CRA announces last-minute extension of underused housing tax deadline

Nov 1 2023, 2:17 pm

The Canada Revenue Agency (CRA) has made a last-minute decision to extend the deadline for compliance with the new federal tax on underused housing, offering taxpayers some saving options.

The tax, known as the Underused Housing Tax (UHT), is an annual federal 1% tax on the ownership of vacant or underused housing in Canada. The tax initially took effect on January 1, 2022.

Originally, the CRA had set October 31 as the deadline for homeowners to meet their obligations under the UHT for the 2022 calendar year, with the risk of penalties or interest for non-compliance.

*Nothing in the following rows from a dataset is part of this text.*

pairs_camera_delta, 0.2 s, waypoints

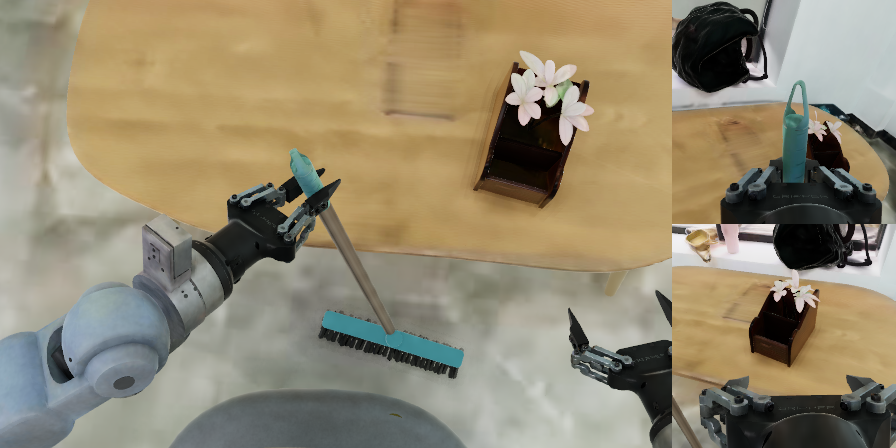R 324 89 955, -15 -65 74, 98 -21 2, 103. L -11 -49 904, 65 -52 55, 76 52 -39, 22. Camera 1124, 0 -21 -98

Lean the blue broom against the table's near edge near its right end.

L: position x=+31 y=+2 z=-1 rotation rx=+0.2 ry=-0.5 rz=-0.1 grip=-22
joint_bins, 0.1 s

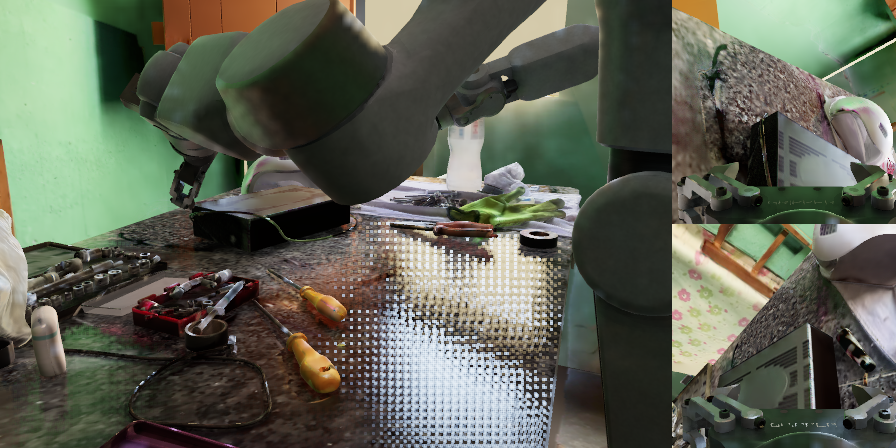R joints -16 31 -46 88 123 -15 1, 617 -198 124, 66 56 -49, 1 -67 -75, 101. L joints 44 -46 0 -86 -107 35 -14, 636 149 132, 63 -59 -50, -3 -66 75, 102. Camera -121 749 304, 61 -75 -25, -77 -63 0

However, in a welcome move, the CRA has now granted an extension, giving taxpayers until April 30, 2024, to file tax forms and settle any amounts owing.

According to the CRA, the “vast majority of Canadian individuals who own residential property are excluded owners and, therefore, do not have to file a UHT return or pay the tax.”

The government agency says it is the “duty of the owner of Canadian residential property to determine if they are an affected or excluded owner.”

Minister of National Revenue Marie-Claude Bibeau emphasized, “We understand that many homeowners may not be aware that they are subject to this new law. I want to ensure that every effort has been made to inform homeowners.”

The UHT imposes an annual 1% tax on the value of vacant or underused residential real estate held by foreign homeowners. However, it extends its reach, requiring some Canadians to file returns when they hold property through partnerships or trusts. In certain cases, Canadian corporations also have filing obligations under the UHT.

Accountants have raised concerns, noting that many Canadians might be unaware that these filing requirements could apply to them since the tax was initially presented as targeting foreigners.

Another challenge is that some Canadians may not realize they are considered to hold property through a partnership or trust, making compliance complex and potentially leading to unexpected penalties.

The CRA has published a new online self-assessment tool to determine if you are an “affected owner.”